FOM: Friedman on Realism/Philosophy (reply) wtait at
Fri Jan 30 14:36:19 EST 1998

I had meant to comment earlier on Steel(1/15/98):
>As a philosophical framework, Realism is right but not all that
>interesting. Both proponents and opponents sometimes try to present it as
>something more intriguing than it is, say by speaking of an "objective
>world of sets". Such rhetoric adds more heat than light. 

I hate to mention Wittgenstein, since most of my most respected friends and colleagues who have read him (and, regretably, some who have not) dispise him. But, beyond the arrogance, pretence and down-right ignorance, there are important insights in _Philosophical Investigations_. Witness:

§402 For _this_ is what disputes between idealists, solipsists and realists look like.

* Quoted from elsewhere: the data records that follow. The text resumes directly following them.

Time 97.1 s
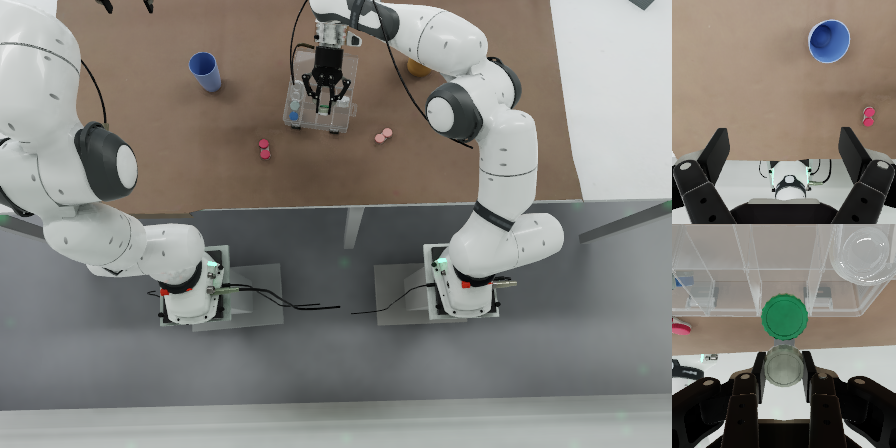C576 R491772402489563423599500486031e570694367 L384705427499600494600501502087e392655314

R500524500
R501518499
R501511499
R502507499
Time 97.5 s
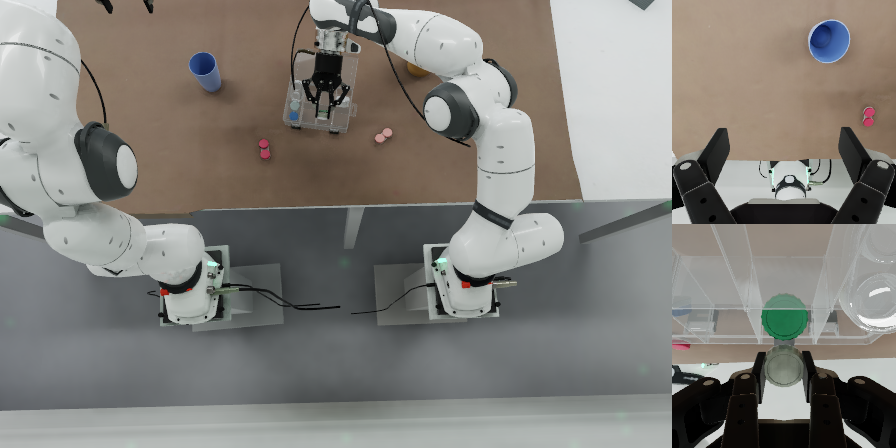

The one party [viz. idealists and solipsists] attack the normal form of expresssion as if they were attacking a statement; the others [viz, realists] defend it, as if they were stating facts recognized by every reasonable human being.

That anti-realists in math as opposed to realists in mathematics were not included with the idealists (anti-realists about physical objects) and solipsists (anti-realists about other minds) is explained by W's ignorance of what was the normal form of expression in mathematics (by the 1930s'-40's, when he was writing).